10:25:33,611 LuceneIndexingManager - Indexing manager initialization... 10:25:33,952 LuceneIndexingStats - Stats updater launched 10:25:34,690 LuceneIndexingAddition - Create IndexWriter for Lucene: version=LUCENE_35,path=/retaindata/index/, createMode=false,supportPrefixWildcards=true 10:25:35,728 ServerIndexingBroker - Determining backgroundIndexer for engine:lucene 10:25:38,900 LuceneIndexingManager - Created background indexer... 10:25:38,904 IndexingThread - Start index master 10:25:38,908 LuceneIndexingManager - Indexing manager successfully initialized 10:25:39,516 IndexAdminMessageConsumerImpl - Trying to process the operation: INDEX_LAUNCH_STARTUP 10:25:39,517 IndexAdminMessageConsumerImpl - Will initialize lucene 10:25:39,517 IndexAdminMessageConsumerImpl - INIT: Indexing Manager being launched 10:25:39,517 LuceneIndexingManager - Indexing manager initialization... 10:25:39,561 LuceneIndexingManager - Created background indexer... 10:25:39,561 LuceneIndexingManager - Indexing manager successfully initialized
- Here is a snippet from the log on what it looks like when messages are indexed:
10:45:30,966 IndexAdminConfigMessageConsumerImpl - Trying to process the operation: INDEX_INCREMENT_STATS 10:45:32,803 AbstractBackgroundIndexer - processIndexingOfList... 10:45:32,809 LuceneDocumentUtil - NEW LuceneDocumentUtil enabled
What happens if the Indexer is not working or is turned off?
What if the search produces no results after you have adjusted the date view and reset the search?

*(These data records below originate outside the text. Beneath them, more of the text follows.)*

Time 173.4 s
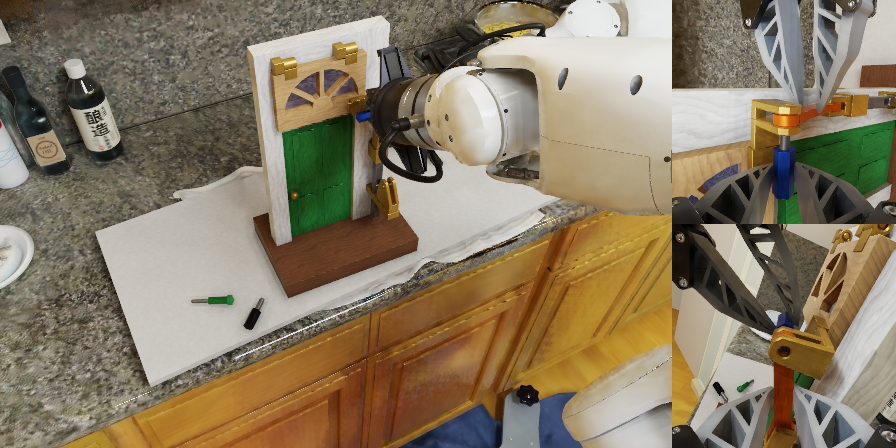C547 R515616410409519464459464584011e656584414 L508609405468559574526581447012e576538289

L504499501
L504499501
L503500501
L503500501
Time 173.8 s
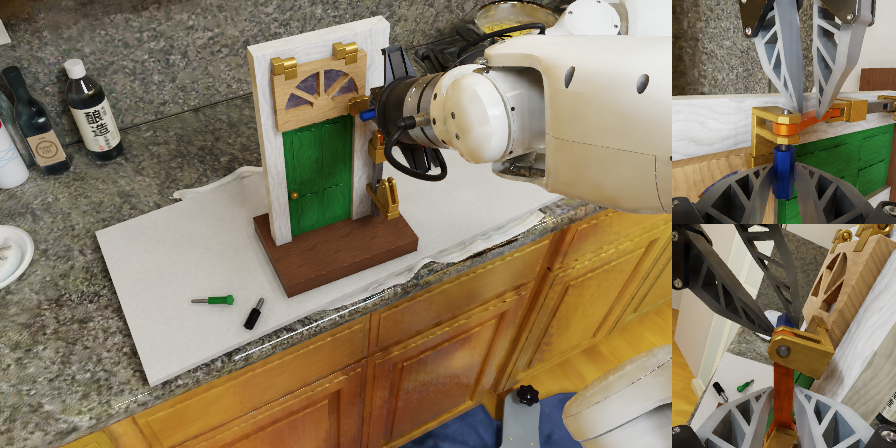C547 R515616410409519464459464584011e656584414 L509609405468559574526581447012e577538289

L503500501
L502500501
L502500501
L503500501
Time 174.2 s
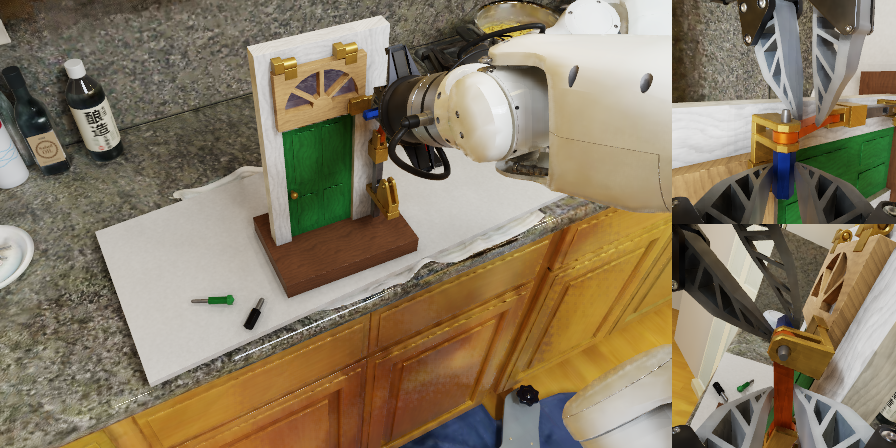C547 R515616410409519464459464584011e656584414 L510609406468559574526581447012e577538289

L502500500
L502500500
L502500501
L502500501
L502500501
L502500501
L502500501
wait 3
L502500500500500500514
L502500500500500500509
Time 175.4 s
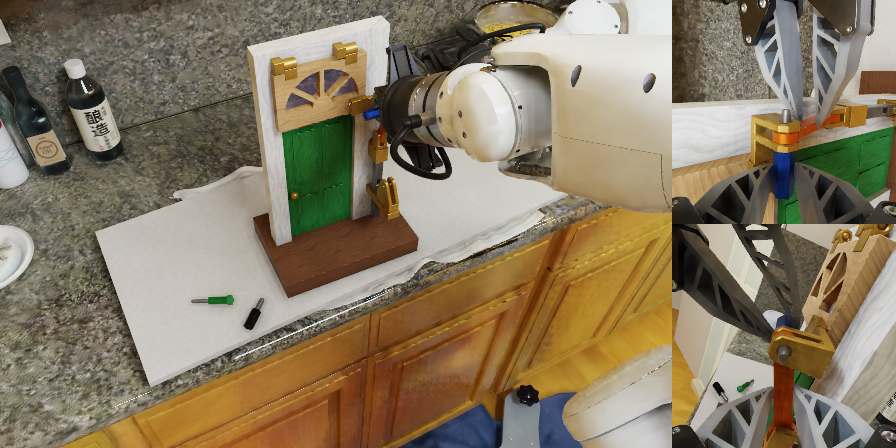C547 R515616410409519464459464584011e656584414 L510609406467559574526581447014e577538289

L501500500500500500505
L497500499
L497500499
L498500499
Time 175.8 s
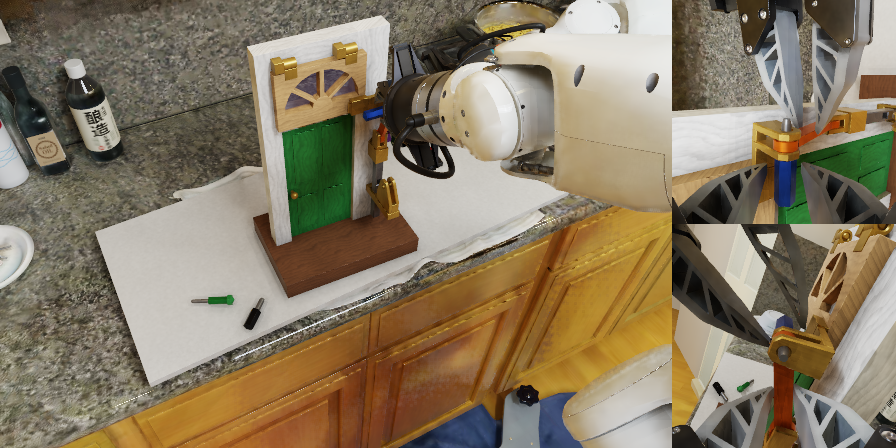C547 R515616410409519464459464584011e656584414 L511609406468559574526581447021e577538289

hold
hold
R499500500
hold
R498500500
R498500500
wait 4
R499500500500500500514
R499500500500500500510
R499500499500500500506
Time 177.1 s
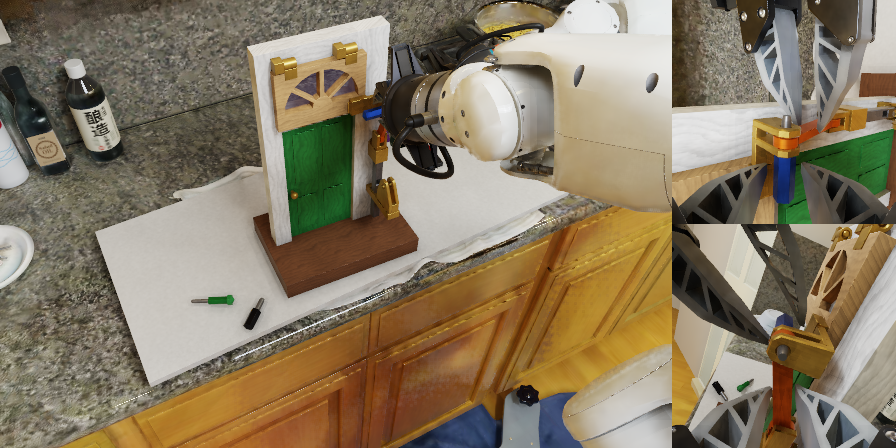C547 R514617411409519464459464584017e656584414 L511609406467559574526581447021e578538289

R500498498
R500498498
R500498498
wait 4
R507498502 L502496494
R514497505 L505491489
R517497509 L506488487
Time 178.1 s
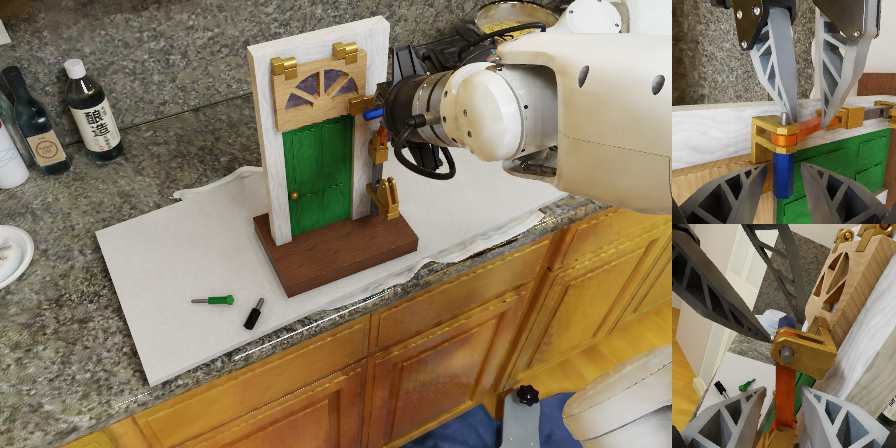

The first thing to do is check to see if the indexer is turned off. If it says "...alive: false", try turning the indexer on by clicking on the "Try turning indexer on" button. Take note of the number of items unindexed items. You can also view the unindexed items in the Server status page in Retain.
Another method is to restart tomcat. This will shut down any indexer threads and restart them, bringing the indexer back alive.
Looking in the indexer logs can also help to identify if the indexer is not working if you see this in the log:
10:46:34,125 IndexingThread - End index master 10:46:34,626 NRTSingleton - NRTSingleton: Closing NRTManager 10:46:34,630 NRTSingleton - NRTSingleton: Closing NRTManagerReopenThread 10:46:34,633 LuceneIndexingStats - Stats updater going away 10:46:34,633 LuceneIndexingManager - IndexingManager has shut down all resources
Identifying Items Not Indexed
Refer to KB article, How to View the Number of Items Not Indexed, for instructions on identifying items that have not been indexed.
Fixing Missing or Corrupt Index Files
Refer to KB article, Fixing Missing Index Files / Indexer Fails to Load, for instructions on checking for missing index files and/or index file corruption.
Rebuilding Indexes
Refer to KB article, How to Rebuild Indexes, on symptoms of when indexes may need to be rebuilt and how to rebuild them.